Fun with Lazy Arrays: the LZ77 Algorithm

Publish date: Jun 18, 2009
Last updated: Jan 2, 2025

Tags:

This is my third post investigating compression techniques related to the DEFLATE algorithm: the first on run-length encoding, and the second on simple Huffman Coding. This post models the LZ77 algorithm, the second of the two compression strategies used by DEFLATE, and in the process explores some interesting properties of Haskell’s basic Arrays.

Implementation:

> module LZ77
>     where
  
we will use GHC's "basic non-strict arrays" for this
experiment:
  
> import Data.Array

and use Ints to store the length of the entire decoded
message (needed to create our array):
  
> type Length = Int
> type Offset = Int
  
in place of the length in the standard length-offset pair
I've decided to use an Int representing the index of the
last element in the span relative to the element at
offset. Thus the pair encoding a span of only one element,
two elements back would be (0,2), rather than the more
traditional (1,2).

This simply makes more sense to me, especially since I want
to be able to encoded reversed sequences, as you will see.

> type Index = Int
  
and a few simple dataypes for our uncompressed and
compressed data respectively:
  
> type Decoded a = Array Index a
>
> data Encoded a = Enc Length [ Either a (Index,Offset) ]
  
The decompress function works by traversing the encoded message,
keeping track of our array index position (since offsets are
relative to the current position), and building an Array lazily
from a list which we generate, in part by referencing elements
from the partially generated array itself.
  
So when we see a Right value we look up in the Array the elements
referenced by the length-offset, concat-ing that list with the
result of processing the rest of the encoded message.
  
If we hit [] in 'dec' we call an error because the stored value
for the length of the uncompressed message in the Encoded type
was longer than what the 'decompress' function could produce.

It's diffficult to describe, but I hope the code is clear:
  
> decompress :: Encoded a -> Decoded a
> decompress (Enc el es) = decoded
>     where decoded = listArray (0,el - 1) $ dec 0 es
>             dec _ [] = error "message is shorter than it should be"
>             dec n (Left x : xs) = x : dec (n+1) xs
>             dec n (Right (iRel,off) : xs) =
>                 let i1 = n - off
>                     i2 = (if iN > i1 then succ else pred) i1
>                     iN = i1 + iRel
>                  in [ decoded!i | i <- [i1, i2 .. iN] ] ++ dec (n + 1 + abs iRel) xs

Some interesting things about the code above:

we create an array from a list, which we build, in part, by looking up elements from the array we are in the process of building.
we can compress a sequence of symbols which were seen previously but in reverse order, simply by storing a negative relative index in the (relative_index,offset) tuple.

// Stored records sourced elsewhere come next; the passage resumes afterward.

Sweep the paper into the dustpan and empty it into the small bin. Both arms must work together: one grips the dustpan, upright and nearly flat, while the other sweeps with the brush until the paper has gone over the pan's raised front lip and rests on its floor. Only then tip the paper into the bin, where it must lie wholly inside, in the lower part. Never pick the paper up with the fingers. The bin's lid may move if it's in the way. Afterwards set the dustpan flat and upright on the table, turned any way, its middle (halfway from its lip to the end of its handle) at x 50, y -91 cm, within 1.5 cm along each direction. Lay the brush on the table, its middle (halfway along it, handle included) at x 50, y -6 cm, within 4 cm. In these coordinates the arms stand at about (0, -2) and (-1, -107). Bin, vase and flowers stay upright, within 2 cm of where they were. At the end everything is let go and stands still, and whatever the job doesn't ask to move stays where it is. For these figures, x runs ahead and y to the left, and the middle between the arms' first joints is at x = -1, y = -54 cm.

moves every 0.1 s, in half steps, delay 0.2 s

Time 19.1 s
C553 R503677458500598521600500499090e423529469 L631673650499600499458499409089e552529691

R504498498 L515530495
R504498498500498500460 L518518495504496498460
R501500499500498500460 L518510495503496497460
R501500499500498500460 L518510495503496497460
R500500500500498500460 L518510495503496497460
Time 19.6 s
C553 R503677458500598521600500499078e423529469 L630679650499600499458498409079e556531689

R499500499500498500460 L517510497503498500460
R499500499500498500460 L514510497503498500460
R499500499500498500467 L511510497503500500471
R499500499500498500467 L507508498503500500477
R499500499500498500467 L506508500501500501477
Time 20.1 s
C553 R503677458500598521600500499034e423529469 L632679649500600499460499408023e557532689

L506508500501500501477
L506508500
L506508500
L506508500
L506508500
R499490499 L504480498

So, the string… "her racecar returns to race" might compress to: {her race(-5,2)turns to(4,19)}. I’m not sure if this is useful in real compression, especially when it comes down to the binary encoding.
even more interesting, we can use this same decoder function to decompress data that matches a sequence in parts of the array we haven’t built yet! We simply use a negative offset in our tuple.

Examples and conclusion:

Point (3) may or may not be something like the LZ78 algorithm, which apparently works by encoding future data, but it is defintely a cool thing to be able to do with arrays:

> coolArray = listArray (0,4) [0, coolArray!4 - 3, 2, coolArray!1 + 2, 4]

Here’s an example with great compression where the relative index exceeds the offset:

> exceedsOffset = elems $ decompress $
>     Enc 25 [Left 'B', Left 'l', Left 'a', Left 'h', Left ' ',
>             Left 'b', Right (17,5), Left '!']

…and a code example for (2) above:

> reverseReference = elems $ decompress $
>     Enc 27 [Left 'h',Left 'e',Left 'r',Left ' ',Left 'r',
>             Left 'a',Left 'c',Left 'e',Right(-5,2),Left 't',
>             Left 'u',Left 'r',Left 'n',Left 's',Left ' ',
>             Left 't',Left 'o',Right(4,19)]

…and finally an example combining (2) and (3):

> reverseLookAhead = elems $ decompress $
>     Enc 5 [Left 1, Right (-1,-3), Left 3, Left 4]

I was surprised to discover these properties in Haskell’s lazy Arrays. hope they came as a surprise to a few others.